On that day the Romanian Army switched sides and changed its World War II alliances, which resulted in the state of war against the German Third Reich. The Royal head of the Romanian state, King Michael I, arrested the head of government, Marshal Ion Antonescu, who was unwilling to accept an unconditional surrender to the Allies.

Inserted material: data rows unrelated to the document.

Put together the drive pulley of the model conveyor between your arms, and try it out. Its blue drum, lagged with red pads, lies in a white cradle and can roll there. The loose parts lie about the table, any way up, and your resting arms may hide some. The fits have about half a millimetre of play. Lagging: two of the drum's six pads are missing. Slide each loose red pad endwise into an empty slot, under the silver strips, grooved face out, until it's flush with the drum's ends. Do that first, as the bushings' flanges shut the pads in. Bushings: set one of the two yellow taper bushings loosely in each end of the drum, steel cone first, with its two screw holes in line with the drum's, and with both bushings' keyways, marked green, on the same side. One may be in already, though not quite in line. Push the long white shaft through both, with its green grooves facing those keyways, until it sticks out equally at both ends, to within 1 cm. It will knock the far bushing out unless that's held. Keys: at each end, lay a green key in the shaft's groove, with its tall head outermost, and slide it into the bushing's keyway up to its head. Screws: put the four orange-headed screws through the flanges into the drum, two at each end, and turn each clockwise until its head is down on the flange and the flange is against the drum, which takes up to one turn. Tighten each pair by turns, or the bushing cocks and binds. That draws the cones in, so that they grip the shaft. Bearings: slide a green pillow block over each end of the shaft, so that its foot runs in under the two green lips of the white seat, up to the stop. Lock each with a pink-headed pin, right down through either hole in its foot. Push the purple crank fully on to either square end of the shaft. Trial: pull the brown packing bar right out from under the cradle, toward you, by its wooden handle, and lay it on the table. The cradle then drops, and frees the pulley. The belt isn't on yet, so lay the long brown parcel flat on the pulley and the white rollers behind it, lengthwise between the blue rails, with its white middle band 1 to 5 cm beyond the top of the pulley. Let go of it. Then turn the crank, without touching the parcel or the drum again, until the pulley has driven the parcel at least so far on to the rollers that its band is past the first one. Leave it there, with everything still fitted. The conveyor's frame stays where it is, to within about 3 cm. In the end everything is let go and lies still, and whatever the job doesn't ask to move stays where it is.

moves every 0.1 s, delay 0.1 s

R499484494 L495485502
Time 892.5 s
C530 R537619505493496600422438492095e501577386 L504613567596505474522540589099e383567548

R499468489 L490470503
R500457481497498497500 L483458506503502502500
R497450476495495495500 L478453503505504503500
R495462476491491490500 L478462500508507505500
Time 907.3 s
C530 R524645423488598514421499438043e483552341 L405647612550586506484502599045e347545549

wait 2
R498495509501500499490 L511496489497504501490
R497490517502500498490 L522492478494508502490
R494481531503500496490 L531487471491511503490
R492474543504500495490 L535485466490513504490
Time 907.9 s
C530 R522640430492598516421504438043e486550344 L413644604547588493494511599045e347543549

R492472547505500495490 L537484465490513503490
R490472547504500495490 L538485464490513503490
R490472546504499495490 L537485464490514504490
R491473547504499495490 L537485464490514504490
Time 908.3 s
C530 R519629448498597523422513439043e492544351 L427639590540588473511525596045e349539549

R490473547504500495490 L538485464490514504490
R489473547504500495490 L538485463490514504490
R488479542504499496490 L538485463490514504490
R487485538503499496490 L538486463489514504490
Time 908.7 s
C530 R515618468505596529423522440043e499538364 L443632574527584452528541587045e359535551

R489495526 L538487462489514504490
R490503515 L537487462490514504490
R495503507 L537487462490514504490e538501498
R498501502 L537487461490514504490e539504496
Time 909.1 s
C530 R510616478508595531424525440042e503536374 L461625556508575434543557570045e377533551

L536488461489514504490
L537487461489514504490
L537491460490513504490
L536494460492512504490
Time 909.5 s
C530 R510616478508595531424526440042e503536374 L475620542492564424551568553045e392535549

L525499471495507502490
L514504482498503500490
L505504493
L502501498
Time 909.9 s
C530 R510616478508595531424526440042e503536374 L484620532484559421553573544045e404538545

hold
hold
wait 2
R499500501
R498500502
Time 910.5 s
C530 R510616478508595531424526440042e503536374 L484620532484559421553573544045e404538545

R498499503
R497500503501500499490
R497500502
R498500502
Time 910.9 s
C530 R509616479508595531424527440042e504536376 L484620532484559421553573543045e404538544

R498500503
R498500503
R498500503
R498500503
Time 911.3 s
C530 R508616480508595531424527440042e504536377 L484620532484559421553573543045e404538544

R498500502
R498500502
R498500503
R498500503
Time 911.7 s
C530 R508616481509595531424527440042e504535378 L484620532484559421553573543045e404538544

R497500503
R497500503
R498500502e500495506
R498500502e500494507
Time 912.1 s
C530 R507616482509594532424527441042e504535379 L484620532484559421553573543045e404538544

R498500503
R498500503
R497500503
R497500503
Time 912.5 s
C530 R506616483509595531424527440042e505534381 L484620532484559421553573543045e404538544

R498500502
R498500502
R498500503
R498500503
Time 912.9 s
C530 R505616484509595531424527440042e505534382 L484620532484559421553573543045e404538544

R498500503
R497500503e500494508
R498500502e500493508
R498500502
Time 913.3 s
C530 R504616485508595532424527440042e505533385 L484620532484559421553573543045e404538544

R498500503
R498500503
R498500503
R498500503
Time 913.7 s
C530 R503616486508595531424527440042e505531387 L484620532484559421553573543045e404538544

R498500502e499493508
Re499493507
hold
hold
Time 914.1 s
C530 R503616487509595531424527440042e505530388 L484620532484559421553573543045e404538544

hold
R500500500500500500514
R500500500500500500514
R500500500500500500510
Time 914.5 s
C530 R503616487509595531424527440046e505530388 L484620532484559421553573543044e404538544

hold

8 Creation of the State of Israel

From 1917 Palestine was a British mandate. Also in 1917 the Balfour Declaration was published, which supported the idea of the creation of a Jewish homeland in Palestine. Throughout the interwar period, Jews were migrating to Palestine, which caused the conflict with the local Arabs to escalate. On the other hand, British restrictions on immigration sparked increasing opposition to the mandate powers. Immediately after World War II there were increasing numbers of terrorist attacks designed to force Britain to recognize the right of the Jews to their own state. These aspirations provoked the hostile reaction of the Palestinian Arabs and the Arab states. In February 1947 the British foreign minister Ernest Bevin ceded the Palestinian mandate to the UN, which took the decision to divide Palestine into a Jewish section and an Arab section and to create an independent Jewish state. On 14th May 1948 David Ben Gurion proclaimed the creation of the State of Israel. It was recognized immediately by the US and the USSR. On the following day the armies of Egypt, Jordan, Saudi Arabia, Yemen, Iraq, Syria and Lebanon attacked Israel, starting a war that continued, with intermissions, until the beginning of 1949 and ended in a truce.

9 Radio Free Europe

Radio station launched in 1949 at the instigation of the US government with headquarters in West Germany. The radio broadcast uncensored news and features, produced by Central and Eastern European émigrés, from Munich to countries of the Soviet block. The radio station was jammed behind the Iron Curtain, team members were constantly harassed and several people were killed in terrorist attacks by the KGB. Radio Free Europe played a role in supporting dissident groups, inner resistance and will of freedom in the Eastern and Central European communist countries and thus it contributed to the downfall of the totalitarian regimes of the Soviet block. The headquarters of the radio have been in Prague since 1994.